Studenten- en studieverenigingen

Vragen van het Lid Van Haga (Van Haga) aan de minister van Volksgezondheid, Welzijn en Sport inzake de tijdens de persconferentie de dato 6 augustus 2020 aangekondigde aanvullende maatregelen voor studenten- en studieverenigingen.

1. Kunt u uitleggen waarom er wezenlijk verschillende maatregelen worden getroffen ten opzichte van introductieactiviteiten van algemene studentenverenigingen (de zogeheten ‘gezelligheidsverenigingen’)  enerzijds en introductieactiviteiten van studieverenigingen en studentensportverenigingen anderzijds?

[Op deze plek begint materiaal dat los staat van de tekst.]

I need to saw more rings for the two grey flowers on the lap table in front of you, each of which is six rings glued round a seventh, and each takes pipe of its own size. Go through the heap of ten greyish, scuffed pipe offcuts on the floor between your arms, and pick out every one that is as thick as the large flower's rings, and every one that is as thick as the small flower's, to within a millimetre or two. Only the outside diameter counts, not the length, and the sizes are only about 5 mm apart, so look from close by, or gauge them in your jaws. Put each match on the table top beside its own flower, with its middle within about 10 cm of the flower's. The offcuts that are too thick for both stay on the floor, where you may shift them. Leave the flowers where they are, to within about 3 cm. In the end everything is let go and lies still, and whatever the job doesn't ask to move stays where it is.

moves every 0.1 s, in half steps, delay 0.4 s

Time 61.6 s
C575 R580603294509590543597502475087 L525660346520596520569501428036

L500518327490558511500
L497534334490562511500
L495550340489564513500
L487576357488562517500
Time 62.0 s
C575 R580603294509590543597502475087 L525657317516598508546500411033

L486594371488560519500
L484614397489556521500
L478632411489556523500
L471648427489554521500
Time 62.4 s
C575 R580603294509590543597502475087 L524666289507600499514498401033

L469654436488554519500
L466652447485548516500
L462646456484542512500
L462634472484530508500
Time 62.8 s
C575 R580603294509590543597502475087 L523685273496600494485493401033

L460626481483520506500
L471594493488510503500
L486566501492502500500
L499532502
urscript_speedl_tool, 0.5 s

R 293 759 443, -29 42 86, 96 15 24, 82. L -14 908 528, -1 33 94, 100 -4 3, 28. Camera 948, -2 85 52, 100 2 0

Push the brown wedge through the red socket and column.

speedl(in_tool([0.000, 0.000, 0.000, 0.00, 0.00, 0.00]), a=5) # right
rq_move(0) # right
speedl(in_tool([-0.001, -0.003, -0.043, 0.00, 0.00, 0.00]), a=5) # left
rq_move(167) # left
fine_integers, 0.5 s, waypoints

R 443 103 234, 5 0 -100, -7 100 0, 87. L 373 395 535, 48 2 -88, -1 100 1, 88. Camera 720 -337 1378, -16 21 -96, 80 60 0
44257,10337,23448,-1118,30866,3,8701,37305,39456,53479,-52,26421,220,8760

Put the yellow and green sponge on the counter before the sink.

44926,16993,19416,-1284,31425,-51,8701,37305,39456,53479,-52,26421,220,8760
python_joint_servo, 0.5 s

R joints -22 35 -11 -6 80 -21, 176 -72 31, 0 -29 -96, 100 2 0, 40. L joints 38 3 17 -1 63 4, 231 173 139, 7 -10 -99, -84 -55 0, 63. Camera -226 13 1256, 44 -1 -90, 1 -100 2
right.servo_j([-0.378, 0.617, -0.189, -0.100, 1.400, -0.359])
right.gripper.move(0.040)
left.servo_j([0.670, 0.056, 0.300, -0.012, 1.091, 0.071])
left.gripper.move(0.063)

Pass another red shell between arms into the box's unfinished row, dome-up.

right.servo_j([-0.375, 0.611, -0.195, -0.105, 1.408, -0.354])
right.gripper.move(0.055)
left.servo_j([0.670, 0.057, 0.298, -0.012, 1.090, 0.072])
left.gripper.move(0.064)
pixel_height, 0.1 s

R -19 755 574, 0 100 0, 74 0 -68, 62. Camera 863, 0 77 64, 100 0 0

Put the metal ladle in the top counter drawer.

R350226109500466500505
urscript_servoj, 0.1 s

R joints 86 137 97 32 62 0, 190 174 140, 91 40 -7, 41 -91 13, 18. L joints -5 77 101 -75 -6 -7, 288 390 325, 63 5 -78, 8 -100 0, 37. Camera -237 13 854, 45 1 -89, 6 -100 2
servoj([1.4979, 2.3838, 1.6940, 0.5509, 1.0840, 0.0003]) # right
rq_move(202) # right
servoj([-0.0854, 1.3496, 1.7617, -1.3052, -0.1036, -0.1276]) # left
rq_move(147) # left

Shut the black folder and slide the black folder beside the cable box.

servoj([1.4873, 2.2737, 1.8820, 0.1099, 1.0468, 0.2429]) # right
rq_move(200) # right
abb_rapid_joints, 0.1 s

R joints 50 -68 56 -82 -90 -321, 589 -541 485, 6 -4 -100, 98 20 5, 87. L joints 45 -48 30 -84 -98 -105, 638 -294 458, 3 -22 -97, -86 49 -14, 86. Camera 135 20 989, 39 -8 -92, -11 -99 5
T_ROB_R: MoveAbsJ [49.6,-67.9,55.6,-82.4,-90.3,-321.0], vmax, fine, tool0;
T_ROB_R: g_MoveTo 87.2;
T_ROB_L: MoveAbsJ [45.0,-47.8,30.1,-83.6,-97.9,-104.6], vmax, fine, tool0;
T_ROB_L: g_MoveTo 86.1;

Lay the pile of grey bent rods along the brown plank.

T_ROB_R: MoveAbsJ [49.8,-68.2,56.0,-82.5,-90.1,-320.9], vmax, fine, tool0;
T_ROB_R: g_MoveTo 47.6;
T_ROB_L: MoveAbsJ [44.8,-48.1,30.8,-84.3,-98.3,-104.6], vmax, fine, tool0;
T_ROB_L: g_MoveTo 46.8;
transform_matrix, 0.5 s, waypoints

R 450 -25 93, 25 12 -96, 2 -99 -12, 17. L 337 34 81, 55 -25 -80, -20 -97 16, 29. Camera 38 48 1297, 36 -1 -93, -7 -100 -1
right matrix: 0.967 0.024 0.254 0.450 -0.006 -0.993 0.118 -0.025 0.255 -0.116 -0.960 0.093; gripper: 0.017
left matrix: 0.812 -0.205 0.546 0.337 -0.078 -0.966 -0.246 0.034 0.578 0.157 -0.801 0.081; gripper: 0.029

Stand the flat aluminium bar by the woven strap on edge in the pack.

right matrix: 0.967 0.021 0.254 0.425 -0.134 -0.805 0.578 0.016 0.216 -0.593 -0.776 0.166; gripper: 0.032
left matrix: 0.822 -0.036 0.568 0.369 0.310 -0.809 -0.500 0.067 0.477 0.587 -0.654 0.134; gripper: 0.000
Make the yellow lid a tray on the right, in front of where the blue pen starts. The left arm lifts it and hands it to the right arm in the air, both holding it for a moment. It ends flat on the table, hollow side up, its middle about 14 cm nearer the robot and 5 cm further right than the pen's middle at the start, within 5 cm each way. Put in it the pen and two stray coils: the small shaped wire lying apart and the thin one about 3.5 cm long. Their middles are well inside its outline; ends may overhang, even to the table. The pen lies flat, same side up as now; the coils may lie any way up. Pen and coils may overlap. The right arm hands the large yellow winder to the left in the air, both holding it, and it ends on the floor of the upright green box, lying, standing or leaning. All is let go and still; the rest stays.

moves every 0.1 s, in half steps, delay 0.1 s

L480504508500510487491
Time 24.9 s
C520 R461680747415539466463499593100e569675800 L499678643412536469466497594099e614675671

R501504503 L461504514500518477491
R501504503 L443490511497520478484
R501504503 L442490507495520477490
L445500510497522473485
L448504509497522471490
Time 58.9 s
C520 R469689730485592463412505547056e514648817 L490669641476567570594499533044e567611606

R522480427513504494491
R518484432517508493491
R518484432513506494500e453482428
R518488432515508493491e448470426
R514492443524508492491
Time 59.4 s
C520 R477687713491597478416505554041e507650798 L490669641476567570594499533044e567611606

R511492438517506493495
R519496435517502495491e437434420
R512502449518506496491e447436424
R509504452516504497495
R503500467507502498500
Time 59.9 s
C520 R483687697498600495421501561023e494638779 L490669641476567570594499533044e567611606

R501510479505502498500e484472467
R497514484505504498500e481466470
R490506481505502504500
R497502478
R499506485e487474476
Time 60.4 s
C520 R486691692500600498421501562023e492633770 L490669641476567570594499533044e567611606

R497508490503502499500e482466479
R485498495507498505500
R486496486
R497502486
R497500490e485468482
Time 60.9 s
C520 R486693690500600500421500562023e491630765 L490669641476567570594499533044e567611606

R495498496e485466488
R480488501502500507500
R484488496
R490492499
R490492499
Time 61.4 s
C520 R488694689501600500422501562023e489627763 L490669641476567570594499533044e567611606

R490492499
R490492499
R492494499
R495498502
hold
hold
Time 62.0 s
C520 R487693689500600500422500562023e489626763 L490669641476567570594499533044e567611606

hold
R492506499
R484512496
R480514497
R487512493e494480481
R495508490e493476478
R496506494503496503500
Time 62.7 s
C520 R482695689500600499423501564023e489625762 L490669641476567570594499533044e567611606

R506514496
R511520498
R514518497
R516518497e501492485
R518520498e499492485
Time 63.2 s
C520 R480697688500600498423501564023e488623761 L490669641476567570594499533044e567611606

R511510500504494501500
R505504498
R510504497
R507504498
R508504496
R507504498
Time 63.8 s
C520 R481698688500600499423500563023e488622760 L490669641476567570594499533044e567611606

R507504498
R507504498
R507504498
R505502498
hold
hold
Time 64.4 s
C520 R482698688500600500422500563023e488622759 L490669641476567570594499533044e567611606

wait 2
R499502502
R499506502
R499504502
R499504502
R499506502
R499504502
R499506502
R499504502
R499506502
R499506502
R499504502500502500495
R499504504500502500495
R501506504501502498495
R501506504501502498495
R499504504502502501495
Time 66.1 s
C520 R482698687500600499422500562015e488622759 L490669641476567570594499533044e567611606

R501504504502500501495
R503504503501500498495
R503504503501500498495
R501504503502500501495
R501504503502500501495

2. Kunt u uitleggen waarom er tijdens activiteiten van studieverenigingen en studentensportverenigingen kennelijk minder kans bestaat op verspreiding van COVID-19 dan tijdens activiteiten van algemene studentenverenigingen?

3. Kunt u uitleggen waarom het verspreidingsrisico onder eerstejaarsstudenten met de leeftijd van achttien jaar kennelijk groter is dan het verspreidingsrisico onder middelbare scholieren met diezelfde leeftijd, welke in groepsverband les krijgen en activiteiten verrichten in vaak slecht geventileerde lokalen en waarbij de afstand van anderhalve meter dikwijls niet haalbaar is?

4. Ziet u in dat de aanvullende maatregelen voor onduidelijkheid en onbegrip bij studenten kunnen zorgen, daar er wezenlijk geen onderscheid valt te maken tussen activiteiten van algemene studentenverenigingen enerzijds en activiteiten van studie- en studentensportverenigingen anderzijds?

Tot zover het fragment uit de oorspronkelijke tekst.